La película empieza con un plano completamente negro en el que poco a poco va entrando la luz, dando forma a los objetos y volúmenes de lo que rápidamente descubrimos es una habitación donde duerme Estrella. Y a pesar de permitir esta irrupción de luz, la penumbra nunca termina de abandonar a los personajes de El Sur; la sombra que les rodea los aísla del fondo y resalta sus figuras, como en el célebre chiaroscuro de Caravaggio y posteriormente Rembrandt.

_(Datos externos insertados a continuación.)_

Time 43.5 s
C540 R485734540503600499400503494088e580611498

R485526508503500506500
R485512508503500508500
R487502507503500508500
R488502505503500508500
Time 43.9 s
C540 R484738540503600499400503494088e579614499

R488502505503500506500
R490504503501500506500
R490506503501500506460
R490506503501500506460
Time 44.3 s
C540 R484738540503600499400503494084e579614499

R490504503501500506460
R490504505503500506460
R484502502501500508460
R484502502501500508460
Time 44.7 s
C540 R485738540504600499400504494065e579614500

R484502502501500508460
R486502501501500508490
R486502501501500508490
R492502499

Pero estas comparaciones, que quedan tremendamente reducidas a una enumeración de similitudes en cuanto a gestión de la luz, la composición, el encuadre y la puesta de escena, son la superficie de una conexión mucho más esencial entre ambas disciplinas, o al menos así lo entiende el propio Victor Erice: «más importantes me parecen otras [relaciones], de carácter subterráneo, presentes desde los orígenes, pero que han aparecido a medida que el cine, a la par que se hacía adulto, se ha ido definiendo como medio de conocimiento, interrogándose sobre los límites de sus prácticas, y asumiendo los caracteres de una determinada modernidad».

Es en El sol del membrillo donde las relaciones subrepticias entre cine y pintura se presentan con más transparencia. Al registrar el proceso creativo de Antonio López mientras pinta el membrillero de su jardín, Erice no sólo establece una relación de reciprocidad entre el objeto grabado y la cámara sino que hace una apología al gesto sobre el artefacto. El acto de crear como algo vivo, en movimiento, interrumpido constantemente por la realidad, que es todo lo demás. Es imposible capturar el membrillero tal y como es, al igual que es imposible embalsamar el pasado en El espíritu de la colmena. Pero en cada pincelada (y en cada plano) algo queda, un peso o un sedimento que volará con la menor brisa del viento pero en el que cabe una vida entera (canta Sergio Algora: «no pesa más de un gramo/todo lo que amo»).

«Los pintores y los cineastas no han dejado de observarse, quizás porque han tenido más de un sueño en común -entre otros, capturar la luz-, pero, sobre todo, porque, como señaló André Bazin, su trabajo ha obedecido originalmente a un mismo impulso mítico: la necesidad de superar el tiempo mediante la perennidad de la forma; el deseo, totalmente psicológico, de reemplazar el mundo exterior por su doble» (V. Erice).